The PFE Employees’ Provident Fund Organization (EPFO) is working on a plan to provide bank-like services to customers. According to sources, under the new arrangements, 50% of the total Provident Fund (PF) deposit amount can be withdrawn through an ATM type card.

Union Labor Secretary Sumita Dawra expressed the possibility of starting this service from next year. Union Labor Secretary Dawra on Friday said that under the new system, heirs of deceased EPFO ​​subscribers can also withdraw money from ATMs after settlement of claims through ATMs.

After leaving your job, you will be able to withdraw 75% of your PF money after a month. According to the PF withdrawal rules, if a member loses his job, he can withdraw 75% of the money from the PF account after 1 month. Thanks to this, he can support himself during unemployment.
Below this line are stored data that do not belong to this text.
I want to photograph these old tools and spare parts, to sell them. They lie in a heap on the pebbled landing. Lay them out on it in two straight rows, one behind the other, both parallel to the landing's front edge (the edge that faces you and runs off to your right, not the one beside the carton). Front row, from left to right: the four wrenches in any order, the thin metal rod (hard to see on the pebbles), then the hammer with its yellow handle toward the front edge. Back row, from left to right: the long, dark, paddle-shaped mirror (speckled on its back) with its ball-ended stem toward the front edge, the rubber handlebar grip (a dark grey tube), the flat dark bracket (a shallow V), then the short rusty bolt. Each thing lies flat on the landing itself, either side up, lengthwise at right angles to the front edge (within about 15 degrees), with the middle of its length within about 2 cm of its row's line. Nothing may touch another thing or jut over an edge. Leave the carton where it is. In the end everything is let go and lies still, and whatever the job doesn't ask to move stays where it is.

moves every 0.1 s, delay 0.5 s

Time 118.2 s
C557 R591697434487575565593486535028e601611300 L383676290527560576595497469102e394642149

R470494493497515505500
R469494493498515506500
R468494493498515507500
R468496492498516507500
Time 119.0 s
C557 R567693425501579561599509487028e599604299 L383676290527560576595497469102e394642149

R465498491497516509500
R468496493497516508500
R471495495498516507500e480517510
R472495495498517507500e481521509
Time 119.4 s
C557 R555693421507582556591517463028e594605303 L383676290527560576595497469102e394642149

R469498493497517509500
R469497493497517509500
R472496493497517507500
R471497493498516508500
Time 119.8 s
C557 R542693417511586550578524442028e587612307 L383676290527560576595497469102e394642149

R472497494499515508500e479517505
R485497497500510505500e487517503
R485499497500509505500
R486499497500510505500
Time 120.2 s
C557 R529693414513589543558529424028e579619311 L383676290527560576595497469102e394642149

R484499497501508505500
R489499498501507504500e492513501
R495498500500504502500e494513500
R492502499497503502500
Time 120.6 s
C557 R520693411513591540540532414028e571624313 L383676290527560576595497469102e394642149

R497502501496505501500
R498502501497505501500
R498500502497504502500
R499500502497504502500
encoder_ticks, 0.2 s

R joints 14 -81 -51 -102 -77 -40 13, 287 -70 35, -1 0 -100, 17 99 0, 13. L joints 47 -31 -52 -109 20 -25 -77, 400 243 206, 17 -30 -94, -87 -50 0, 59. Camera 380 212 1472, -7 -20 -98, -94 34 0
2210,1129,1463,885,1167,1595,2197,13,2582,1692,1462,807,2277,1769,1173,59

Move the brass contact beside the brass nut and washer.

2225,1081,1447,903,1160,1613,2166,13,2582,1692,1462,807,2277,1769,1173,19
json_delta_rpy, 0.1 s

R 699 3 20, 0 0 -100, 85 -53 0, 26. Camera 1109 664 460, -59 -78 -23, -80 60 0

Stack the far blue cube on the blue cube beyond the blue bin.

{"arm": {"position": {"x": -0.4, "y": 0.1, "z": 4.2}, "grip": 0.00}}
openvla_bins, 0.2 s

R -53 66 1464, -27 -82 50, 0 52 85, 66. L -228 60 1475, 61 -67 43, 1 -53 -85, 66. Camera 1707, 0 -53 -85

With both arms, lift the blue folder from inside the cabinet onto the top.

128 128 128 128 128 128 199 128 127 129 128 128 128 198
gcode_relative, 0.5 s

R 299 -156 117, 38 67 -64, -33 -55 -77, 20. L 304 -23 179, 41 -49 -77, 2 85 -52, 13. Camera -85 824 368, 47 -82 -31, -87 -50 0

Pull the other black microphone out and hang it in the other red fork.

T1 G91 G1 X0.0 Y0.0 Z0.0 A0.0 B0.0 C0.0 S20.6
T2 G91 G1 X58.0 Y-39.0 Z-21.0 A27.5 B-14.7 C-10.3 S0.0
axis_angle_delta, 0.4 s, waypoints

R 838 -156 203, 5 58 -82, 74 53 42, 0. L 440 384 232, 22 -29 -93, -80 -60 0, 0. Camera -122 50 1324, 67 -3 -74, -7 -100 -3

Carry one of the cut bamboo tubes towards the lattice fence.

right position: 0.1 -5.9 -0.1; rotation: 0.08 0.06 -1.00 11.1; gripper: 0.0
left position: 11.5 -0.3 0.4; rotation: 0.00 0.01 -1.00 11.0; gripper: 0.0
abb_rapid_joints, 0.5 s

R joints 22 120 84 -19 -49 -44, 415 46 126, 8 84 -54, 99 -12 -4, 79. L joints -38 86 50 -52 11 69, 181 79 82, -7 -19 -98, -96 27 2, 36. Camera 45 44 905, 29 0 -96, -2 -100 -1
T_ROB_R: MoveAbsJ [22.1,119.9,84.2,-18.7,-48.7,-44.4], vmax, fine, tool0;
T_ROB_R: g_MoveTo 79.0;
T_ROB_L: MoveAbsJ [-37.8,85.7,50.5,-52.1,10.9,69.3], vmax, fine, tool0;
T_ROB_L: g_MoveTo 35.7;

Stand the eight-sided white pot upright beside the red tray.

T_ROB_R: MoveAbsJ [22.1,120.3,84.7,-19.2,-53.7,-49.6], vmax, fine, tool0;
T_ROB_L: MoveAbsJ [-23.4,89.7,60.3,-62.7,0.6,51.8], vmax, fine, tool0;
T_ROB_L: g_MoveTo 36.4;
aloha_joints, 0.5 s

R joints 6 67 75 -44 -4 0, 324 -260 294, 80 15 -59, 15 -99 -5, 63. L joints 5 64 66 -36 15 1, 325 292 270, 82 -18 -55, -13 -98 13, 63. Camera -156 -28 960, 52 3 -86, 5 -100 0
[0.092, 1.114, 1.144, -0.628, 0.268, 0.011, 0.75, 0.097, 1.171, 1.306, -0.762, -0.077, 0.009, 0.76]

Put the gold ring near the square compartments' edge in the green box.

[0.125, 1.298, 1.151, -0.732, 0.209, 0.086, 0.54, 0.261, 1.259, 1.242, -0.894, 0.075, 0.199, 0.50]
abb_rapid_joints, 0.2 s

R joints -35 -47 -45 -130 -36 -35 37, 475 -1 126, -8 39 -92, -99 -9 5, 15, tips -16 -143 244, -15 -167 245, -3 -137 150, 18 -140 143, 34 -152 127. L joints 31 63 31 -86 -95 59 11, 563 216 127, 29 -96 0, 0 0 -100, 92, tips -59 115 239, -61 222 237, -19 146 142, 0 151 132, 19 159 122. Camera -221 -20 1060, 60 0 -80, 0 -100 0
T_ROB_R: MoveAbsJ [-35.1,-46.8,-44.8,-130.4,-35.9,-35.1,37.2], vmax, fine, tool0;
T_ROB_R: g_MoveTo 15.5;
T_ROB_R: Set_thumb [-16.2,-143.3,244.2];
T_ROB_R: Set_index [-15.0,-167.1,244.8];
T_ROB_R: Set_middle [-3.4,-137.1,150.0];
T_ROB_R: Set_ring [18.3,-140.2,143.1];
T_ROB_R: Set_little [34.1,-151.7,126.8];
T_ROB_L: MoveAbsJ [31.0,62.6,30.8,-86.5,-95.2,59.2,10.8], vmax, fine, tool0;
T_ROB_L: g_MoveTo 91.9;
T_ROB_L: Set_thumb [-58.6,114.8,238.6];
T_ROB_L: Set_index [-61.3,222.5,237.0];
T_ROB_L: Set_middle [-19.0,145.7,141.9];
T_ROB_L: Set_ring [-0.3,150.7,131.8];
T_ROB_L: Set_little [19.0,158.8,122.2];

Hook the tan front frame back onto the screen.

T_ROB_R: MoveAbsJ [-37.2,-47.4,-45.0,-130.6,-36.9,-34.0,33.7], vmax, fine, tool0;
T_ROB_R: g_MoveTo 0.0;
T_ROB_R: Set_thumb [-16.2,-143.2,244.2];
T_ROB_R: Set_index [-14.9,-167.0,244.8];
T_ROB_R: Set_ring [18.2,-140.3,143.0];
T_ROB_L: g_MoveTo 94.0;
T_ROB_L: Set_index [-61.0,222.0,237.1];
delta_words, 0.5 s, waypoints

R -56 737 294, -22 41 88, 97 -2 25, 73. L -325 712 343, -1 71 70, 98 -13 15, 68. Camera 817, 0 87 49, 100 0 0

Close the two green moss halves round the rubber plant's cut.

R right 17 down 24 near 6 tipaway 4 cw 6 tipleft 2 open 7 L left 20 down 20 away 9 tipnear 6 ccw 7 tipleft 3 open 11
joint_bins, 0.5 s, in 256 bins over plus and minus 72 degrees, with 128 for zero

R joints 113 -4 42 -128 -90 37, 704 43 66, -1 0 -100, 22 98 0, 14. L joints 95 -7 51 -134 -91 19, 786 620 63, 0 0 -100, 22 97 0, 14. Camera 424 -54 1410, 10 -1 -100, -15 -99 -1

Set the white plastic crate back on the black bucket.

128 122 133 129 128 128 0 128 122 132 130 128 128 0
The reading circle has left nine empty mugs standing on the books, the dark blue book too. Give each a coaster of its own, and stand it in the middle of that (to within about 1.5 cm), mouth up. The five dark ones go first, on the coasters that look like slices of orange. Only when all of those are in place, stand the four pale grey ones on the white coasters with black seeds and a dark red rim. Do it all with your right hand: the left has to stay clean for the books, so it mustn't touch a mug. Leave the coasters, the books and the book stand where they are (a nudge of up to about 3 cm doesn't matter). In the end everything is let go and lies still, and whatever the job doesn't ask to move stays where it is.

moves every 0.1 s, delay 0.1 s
The remaining 25% deposited in PF can be withdrawn two months after leaving the job.

Tax rules relating to PF withdrawal If an employee completes 5 years of service in a company and withdraws the PF, then he is not liable to income tax. The 5-year duration can also be obtained by regrouping one or more companies. It is not necessary to complete 5 years in the same company. The total duration must be at least 5 years. If the employee withdraws more than Rs 50,000 from the PF account before the end of 5 years of service, then he will have to pay 10% TDS. Whereas if you don’t have a PAN card, you will have to pay 30% TDS. However, no TDS is deducted if the employee submits Form 15G/15H.